Anne Vanderdonckt

Attention, secrets de famille!

Anne Vanderdonckt
Anne Vanderdonckt Directrice de la rédaction

Anne Vanderdonckt observe la société, ses évolutions, ses progrès, ses incohérences. Partage ses doutes, ses interrogations, ses enthousiasmes. Quand elle se moque, ce n’est jamais que d’elle-même.

Comme la plupart des enfants, j’ai entretenu le fantasme que mes vrais parents étaient non ceux de tous les jours, obligés de me frustrer pour me faire grandir, mais des princes, bons et beaux, qui me retrouveraient un jour. Ce roman des origines n’est jamais qu’une étape normale dans la vie de l’enfant, dont il se souviendra ou non. Dont il gardera éventuellement un petit sentiment de culpabilité. Ce qui n’est pas mon cas, mes parents ayant toujours écouté respectueusement ce genre de récits avec un sérieux mâtiné d’amusement.

Dans ma famille, il n’y avait ni secrets ni cachotteries ; tout se discutait à table, à charge de ne pas « répéter » à l’extérieur. Les questions les plus privées attendaient néanmoins le moment de la vaisselle où le comité se faisait plus restreint.

En revanche, personne ne rendait visite sans avoir prévenu de son heure d’arrivée. Et aucun tiroir n’était fermé à clé car personne n’aurait eu l’idée de visiter celui de l’autre en dehors de la présence de son propriétaire. Les verrous étaient invisibles et parfaitement intégrés.

A priori, pas de secrets importants donc, ni à fantasmer ni à craindre. Sauf que... connaît-on vraiment la vie des gens, même nos proches les plus proches?

C’est dans ce sens, entre autres, que j’ai vécu le fait de devoir vider l’appartement de mes parents comme une vraie violence. Envers eux, qui étaient encore en vie, qui, en dépit de leur dépendance, étaient toujours mes parents avec tout le respect que cela entend, et dont on fouillait l’intimité. Envers moi qui n’avait aucune envie de regarder par le trou de la serrure, de connaître tous les détails de leur vie, y compris les plus prosaïques. Me tenir la tête des deux mains en découvrant le nombre invraisemblable de godasses qu’il y avait dans cette maison, mais de quel droit?
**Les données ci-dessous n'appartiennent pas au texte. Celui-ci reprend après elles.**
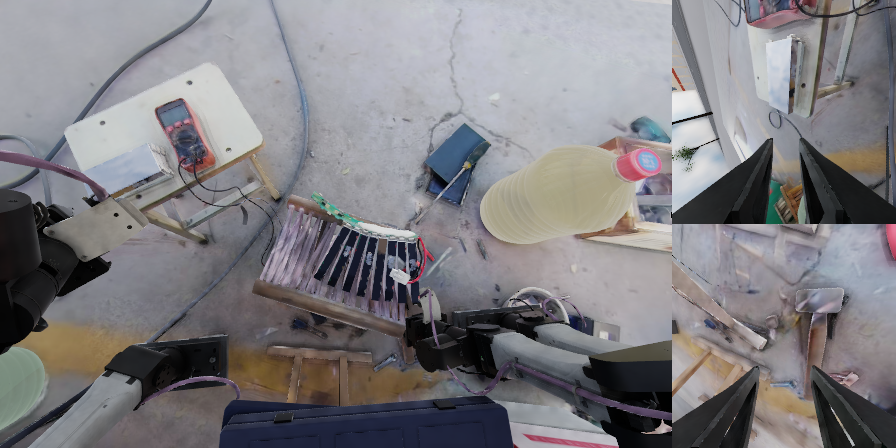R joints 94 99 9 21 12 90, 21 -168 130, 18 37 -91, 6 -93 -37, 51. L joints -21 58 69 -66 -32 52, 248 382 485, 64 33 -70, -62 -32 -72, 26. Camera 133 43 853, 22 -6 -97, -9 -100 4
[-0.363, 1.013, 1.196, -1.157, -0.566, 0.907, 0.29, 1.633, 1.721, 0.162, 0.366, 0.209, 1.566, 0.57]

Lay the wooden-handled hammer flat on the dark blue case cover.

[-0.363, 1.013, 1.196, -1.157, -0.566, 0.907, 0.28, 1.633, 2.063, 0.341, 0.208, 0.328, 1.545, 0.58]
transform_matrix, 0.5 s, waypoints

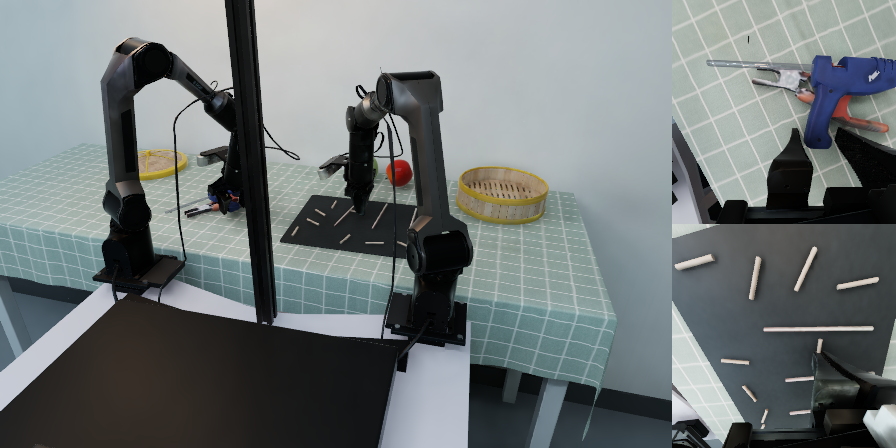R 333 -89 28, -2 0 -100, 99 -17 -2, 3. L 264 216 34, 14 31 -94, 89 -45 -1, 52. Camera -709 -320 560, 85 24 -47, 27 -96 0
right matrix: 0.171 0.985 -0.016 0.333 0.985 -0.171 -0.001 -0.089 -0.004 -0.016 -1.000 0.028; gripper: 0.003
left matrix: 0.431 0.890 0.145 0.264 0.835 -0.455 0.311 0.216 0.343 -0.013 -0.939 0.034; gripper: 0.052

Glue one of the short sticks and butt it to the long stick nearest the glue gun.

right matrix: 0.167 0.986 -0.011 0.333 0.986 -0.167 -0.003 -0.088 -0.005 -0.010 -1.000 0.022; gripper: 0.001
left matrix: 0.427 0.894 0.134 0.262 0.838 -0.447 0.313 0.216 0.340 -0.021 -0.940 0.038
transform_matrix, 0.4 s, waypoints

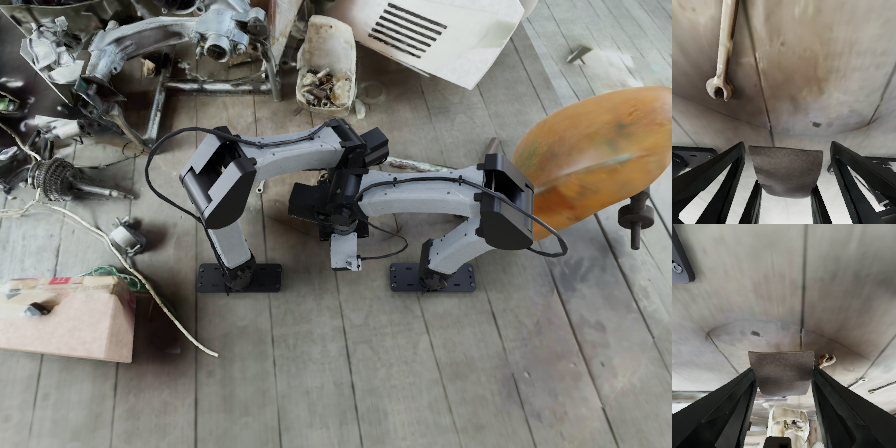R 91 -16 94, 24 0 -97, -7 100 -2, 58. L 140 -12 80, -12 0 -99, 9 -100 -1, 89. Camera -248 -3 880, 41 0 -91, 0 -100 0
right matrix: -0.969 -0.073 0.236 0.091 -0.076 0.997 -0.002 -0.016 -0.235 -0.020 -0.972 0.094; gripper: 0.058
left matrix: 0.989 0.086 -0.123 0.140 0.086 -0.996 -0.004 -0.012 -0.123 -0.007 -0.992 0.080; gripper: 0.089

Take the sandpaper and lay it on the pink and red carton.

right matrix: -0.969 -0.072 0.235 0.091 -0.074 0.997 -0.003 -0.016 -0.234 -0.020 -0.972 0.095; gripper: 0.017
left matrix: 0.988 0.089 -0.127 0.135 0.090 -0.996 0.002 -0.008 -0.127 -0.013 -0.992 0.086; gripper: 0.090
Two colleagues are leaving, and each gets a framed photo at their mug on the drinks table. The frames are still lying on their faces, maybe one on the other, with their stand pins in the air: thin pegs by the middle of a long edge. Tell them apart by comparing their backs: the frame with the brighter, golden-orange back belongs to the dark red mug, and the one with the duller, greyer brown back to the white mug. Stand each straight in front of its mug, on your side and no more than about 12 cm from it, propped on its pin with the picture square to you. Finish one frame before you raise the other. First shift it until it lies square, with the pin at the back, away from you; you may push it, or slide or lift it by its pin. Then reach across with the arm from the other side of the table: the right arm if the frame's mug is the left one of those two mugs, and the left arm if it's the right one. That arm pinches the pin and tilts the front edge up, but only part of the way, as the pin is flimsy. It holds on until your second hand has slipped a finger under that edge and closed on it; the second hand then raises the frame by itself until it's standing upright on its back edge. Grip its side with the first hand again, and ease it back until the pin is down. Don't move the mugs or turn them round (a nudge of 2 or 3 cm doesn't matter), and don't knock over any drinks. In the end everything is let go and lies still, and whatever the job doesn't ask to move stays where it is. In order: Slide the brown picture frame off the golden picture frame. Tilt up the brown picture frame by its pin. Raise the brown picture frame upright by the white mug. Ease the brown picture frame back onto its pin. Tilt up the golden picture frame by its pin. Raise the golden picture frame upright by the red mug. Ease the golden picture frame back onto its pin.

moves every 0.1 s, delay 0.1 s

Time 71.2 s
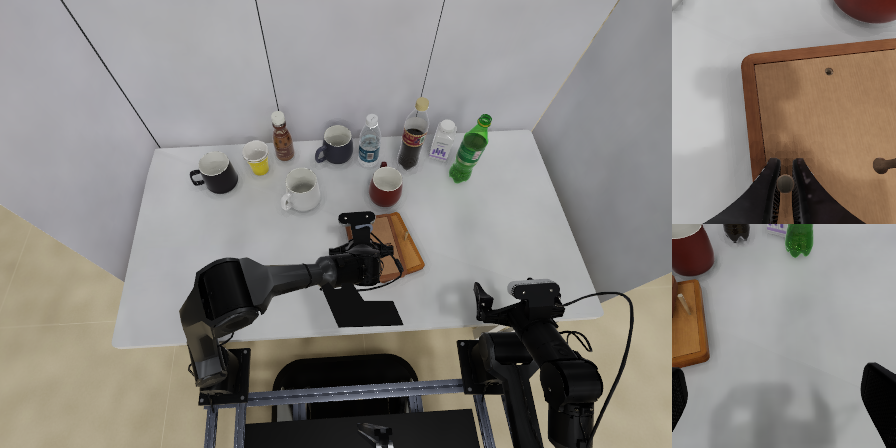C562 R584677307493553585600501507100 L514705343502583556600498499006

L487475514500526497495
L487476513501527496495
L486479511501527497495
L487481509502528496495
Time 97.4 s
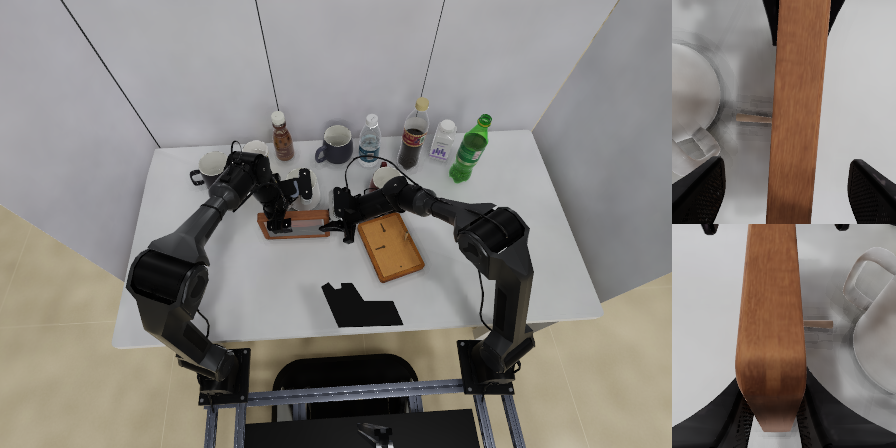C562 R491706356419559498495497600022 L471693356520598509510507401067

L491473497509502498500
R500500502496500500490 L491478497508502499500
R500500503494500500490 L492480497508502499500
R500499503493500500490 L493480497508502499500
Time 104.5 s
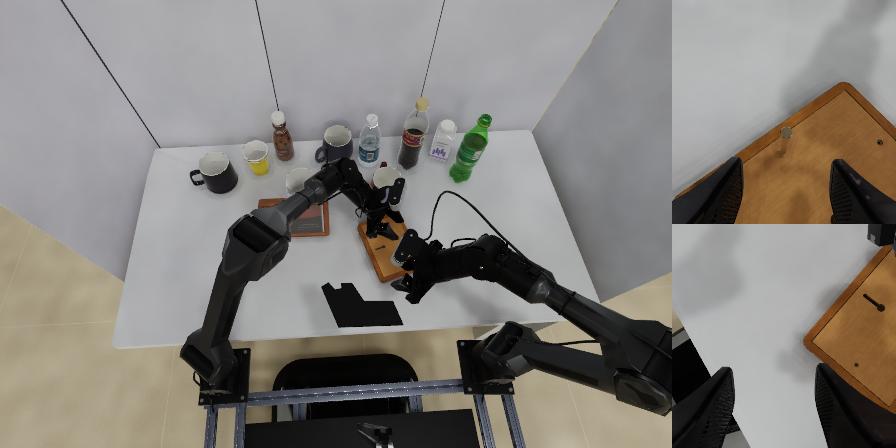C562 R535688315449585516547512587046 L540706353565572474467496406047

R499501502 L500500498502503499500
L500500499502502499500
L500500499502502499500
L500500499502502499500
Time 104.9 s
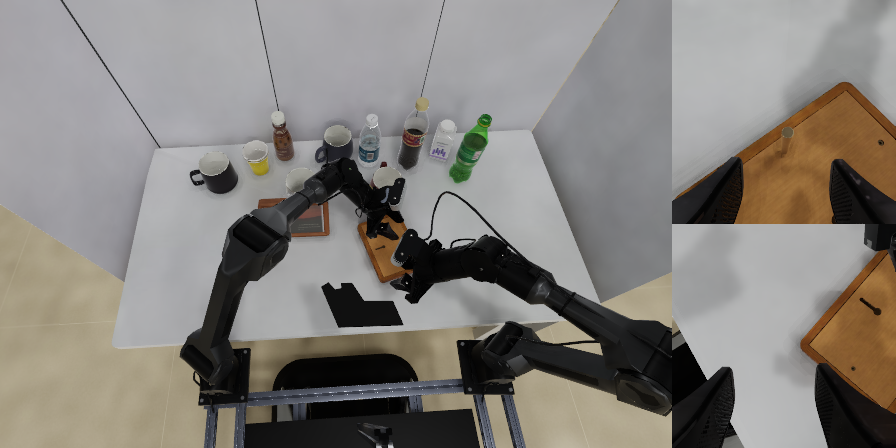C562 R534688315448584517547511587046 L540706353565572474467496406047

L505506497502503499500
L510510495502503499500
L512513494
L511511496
Et pourquoi ils gardaient ça? Et pourquoi ils avaient acheté ça? Et pourquoi ils avaient rangé un anorak taché plutôt que de l’envoyer au pressing? Tout en s’en défendant de toutes ses forces, on tombe vite dans le jugement.

Je ne peux pas oublier cette réflexion de cette voisine, dans l’incapacité de faire son ménage, qui m’a dit un jour: « Tu vois, le plus terrible, ce sont tous ces inconnus qui vont dans tes tiroirs et en deviennent les maîtres par la force des choses. »
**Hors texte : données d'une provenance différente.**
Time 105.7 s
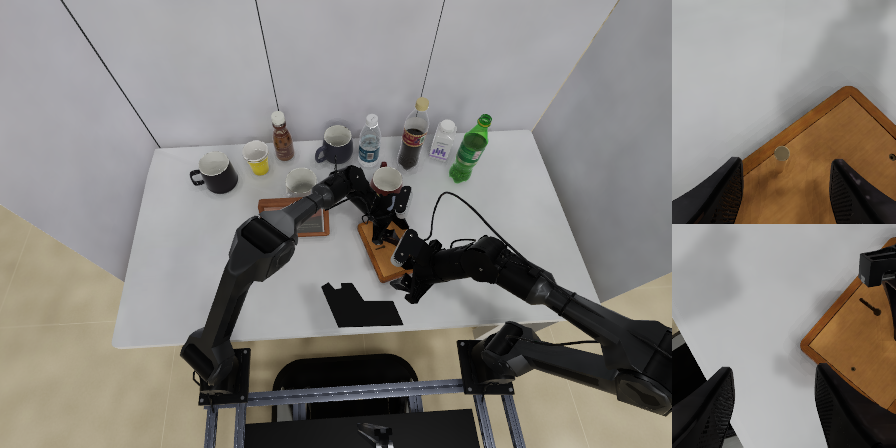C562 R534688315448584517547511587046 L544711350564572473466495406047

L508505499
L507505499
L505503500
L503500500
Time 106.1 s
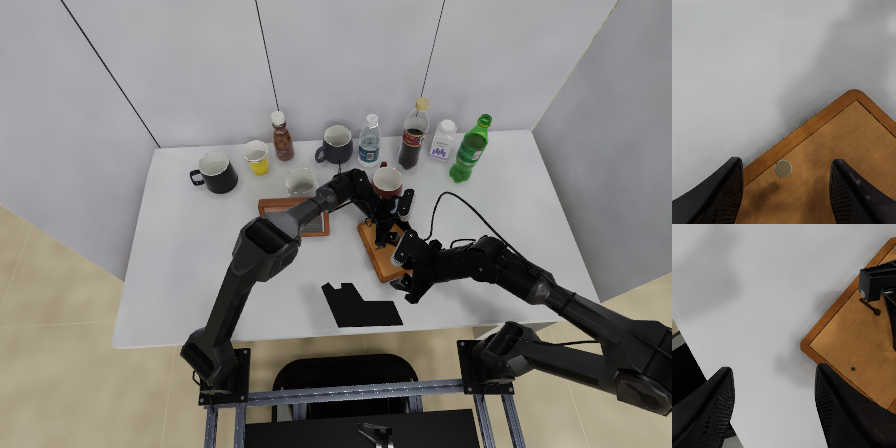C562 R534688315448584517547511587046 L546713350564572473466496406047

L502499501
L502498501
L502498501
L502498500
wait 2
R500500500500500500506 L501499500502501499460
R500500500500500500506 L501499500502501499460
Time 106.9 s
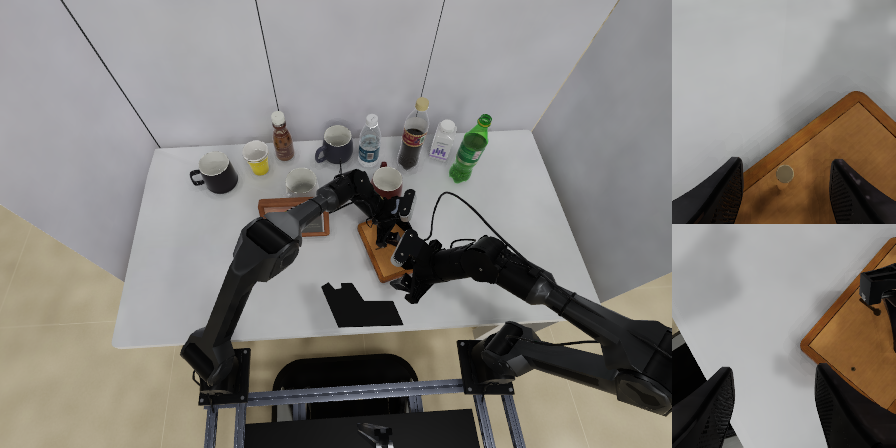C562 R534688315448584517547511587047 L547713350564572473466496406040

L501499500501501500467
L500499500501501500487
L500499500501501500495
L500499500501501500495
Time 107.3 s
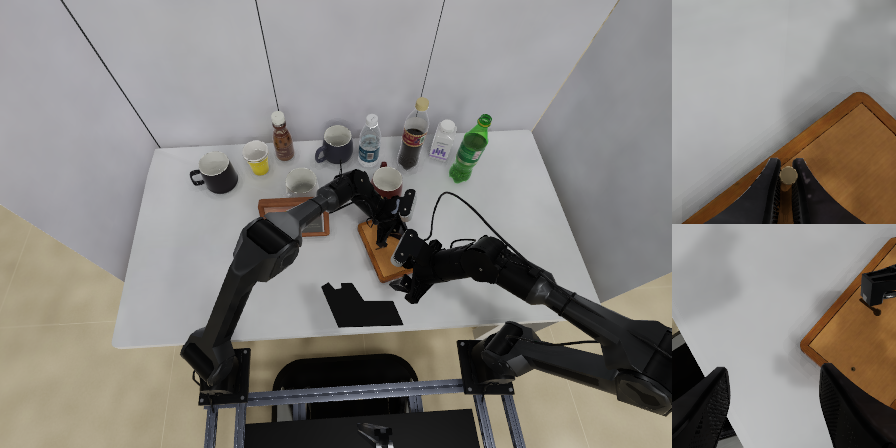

Et puis, il y a tous les papiers à éplucher, les photos d’un temps qu’on n’a pas connu à rassembler. Aucun secret là-dedans. Aucun prince venant déposer un enfant dans un berceau. Encore que, si l’on y réfléchit bien, le secret qui répond le mieux à sa définition n’est pas celui qui ne dévoile pas la vérité, mais celui qui reste insoupçonné. On sait maintenant à quel point un non-dit peut aussi affecter la vie des gens sans qu’ils soupçonnent l’origine de leur malaise.

Alors, quel secret? Peut-être que quand même... On ne peut s’empêcher de fantasmer... Et d’être fasciné par ces récits de vérités qui éclatent post-mortem sans libérer l’explication complète, laissant les survivants avec leurs suppositions et leurs extrapolations. On imagine à quel point cela peut être destructeur pour celui qui découvre cette bombe... Et contrairement au géniteur princier charmant, cela existe.